Proving ${1+\cos x\over2+\sin x} < \frac43$

Question

How to prove :- $${1+\cos x\over2+\sin x} < \frac43$$

I tried differentiating the equation but i thought there might be better and easier solution.I prefer solution using trigonometry as base.

Answer 1

We want to prove $\frac{1+\cos x}{2+\sin x}\leq \frac{4}{3}$. By multiplying by $3(2+\sin x)$ (note that $2+\sin x> 0$), we get that this is equivalent to $3(1+\cos x)\leq 4(2+\sin x)$ which is equivalent to prove that $3\cos x-4\sin x\leq 5$.

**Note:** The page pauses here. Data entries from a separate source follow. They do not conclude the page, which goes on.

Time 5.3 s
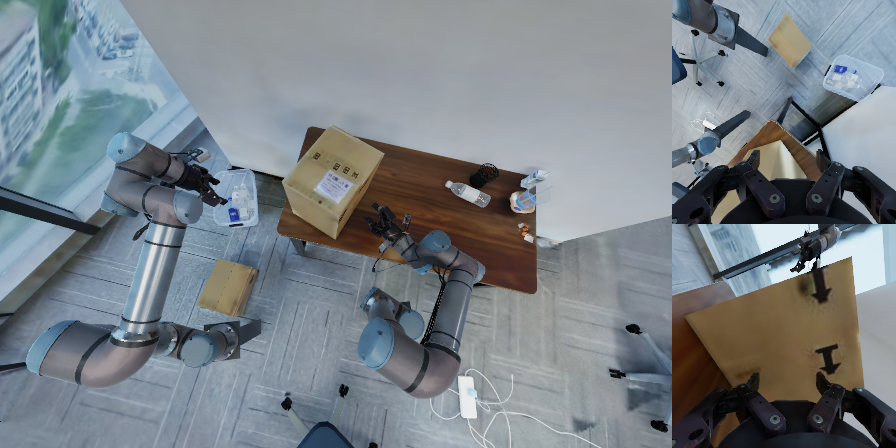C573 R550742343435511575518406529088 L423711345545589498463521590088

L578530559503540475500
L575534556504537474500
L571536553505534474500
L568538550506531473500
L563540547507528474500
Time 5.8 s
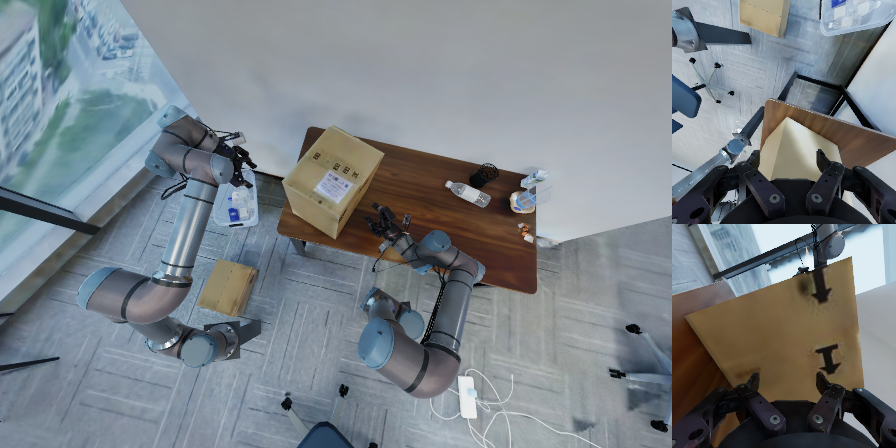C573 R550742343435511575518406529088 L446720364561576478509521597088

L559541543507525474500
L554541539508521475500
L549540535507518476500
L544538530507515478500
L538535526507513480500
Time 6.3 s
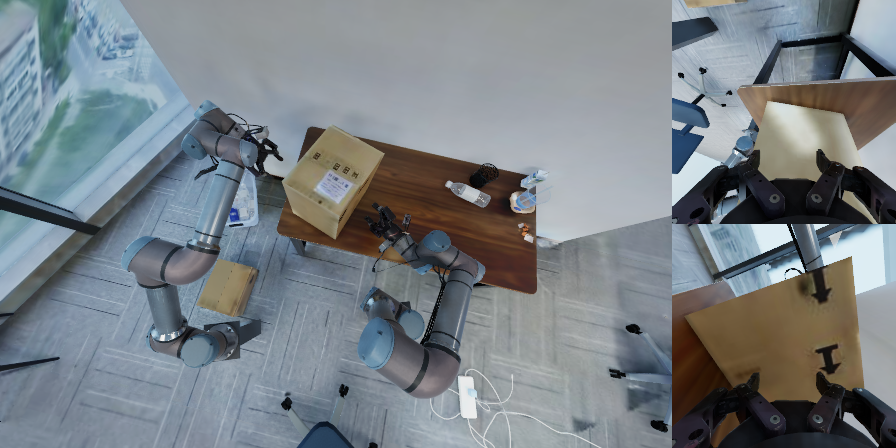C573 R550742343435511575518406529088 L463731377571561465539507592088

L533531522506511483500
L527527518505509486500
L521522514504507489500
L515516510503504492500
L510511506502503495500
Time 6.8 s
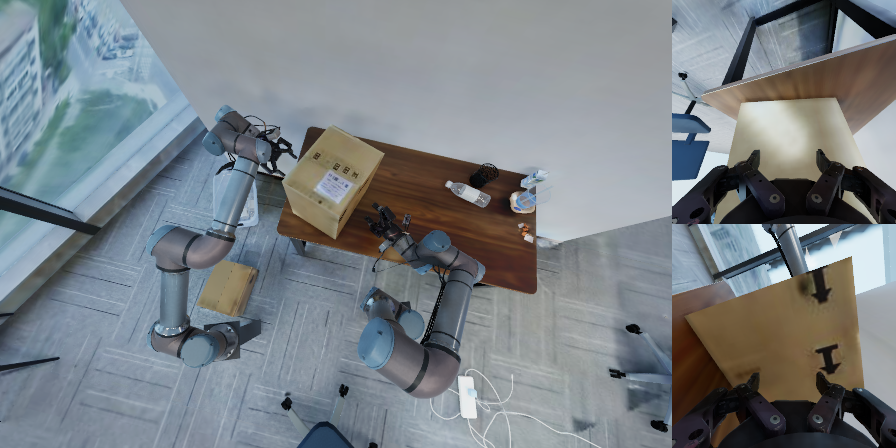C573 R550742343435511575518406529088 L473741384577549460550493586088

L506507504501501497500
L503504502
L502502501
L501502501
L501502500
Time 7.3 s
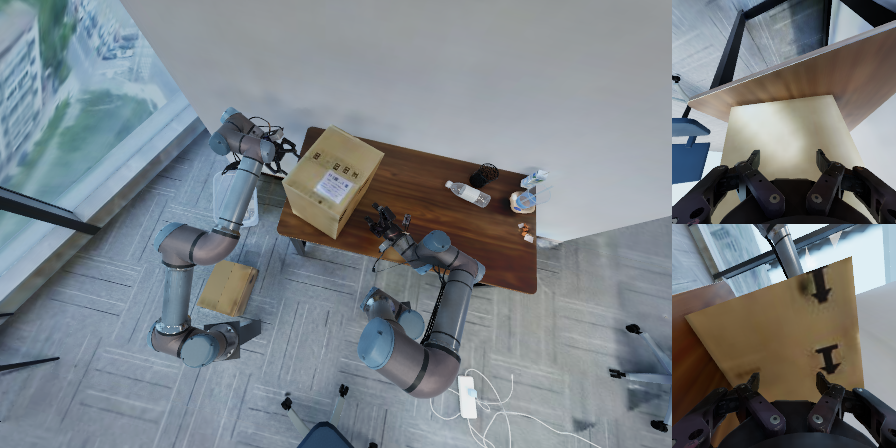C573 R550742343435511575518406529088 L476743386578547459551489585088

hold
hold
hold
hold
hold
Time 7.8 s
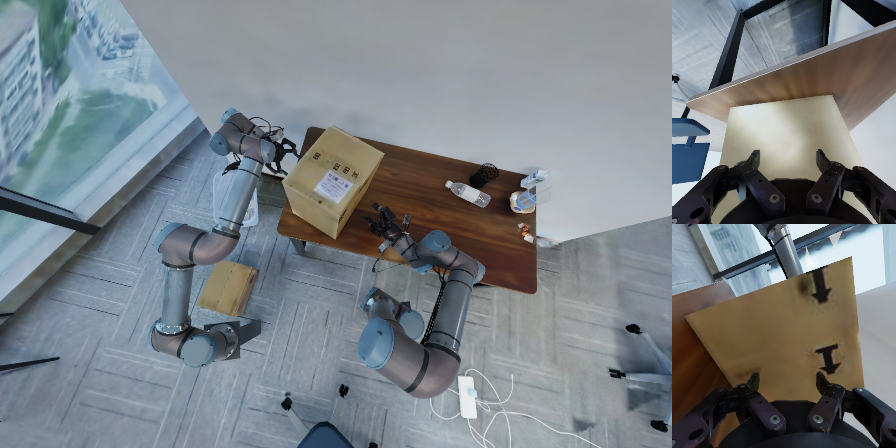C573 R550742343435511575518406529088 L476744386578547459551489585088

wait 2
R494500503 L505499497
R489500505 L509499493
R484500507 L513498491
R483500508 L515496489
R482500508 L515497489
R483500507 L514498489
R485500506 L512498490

This inequality comes from Cauchy Schwartz. Note that $$(3\cos x-4\sin x)^2\leq(3^2+(-4)^2)(\cos^2x+\sin^2x)= 25$$

Answer 2

HINT

After algebraic simplification it suffices to show that $$3(1+\cos x) \le 4(2+\sin x)$$ which itself is equivalent to showing $$3\cos x - 4\sin x \le 5,$$ which should be a basic exercise in calculus.

Answer 3

If $\cos(\theta)=3/5$ and $\sin(\theta)=4/5$ (which is possible since $3^2 + 4^2 = 5^2$), the inequality (with $\le$ rather than $<$) is equivalent to $\cos(x - \theta) \le 1$.

Answer 4

$$\dfrac{2+\sin2y}{1+\cos2y}=\sec^2y+\tan y=1+\left(\tan y+\dfrac12\right)^2\ge1-\dfrac14$$

using https://en.m.wikipedia.org/wiki/Tangent_half-angle_substitution#The_substitution

More generally for $$f(y)=\dfrac{a+\cos2y}{b+\sin2y}$$

set $f(y)=u$

Now use Weierstrass substitution to form a quadratic equation in $\tan y$

As $\tan y$ is real, the discriminant must be $\ge0$

Answer 5

Let $t$ is variable and we can write $x^2+y^2=1$ as $$x=-\sin t, y=-\cos t$$

And we can rewrite $\frac{1+\cos x}{2+\sin x}$ is a slope of line which pass through two points : $(2, 1), (-\sin x, - \cos x)$

and the point $(-\sin x, -\cos x)$ is on the circle $x^2 + y^2 =1$.

Draw the graph :

We can know $\frac{1+\cos x}{2+\sin x}$ is max / min when the tangent line of the circle $x^2 + y^2 = 1$ pass $(2, 1)$ from the graph.

Thus, $$0\leq\frac{1+\cos x}{2+\sin x}\leq\frac{4}{3}$$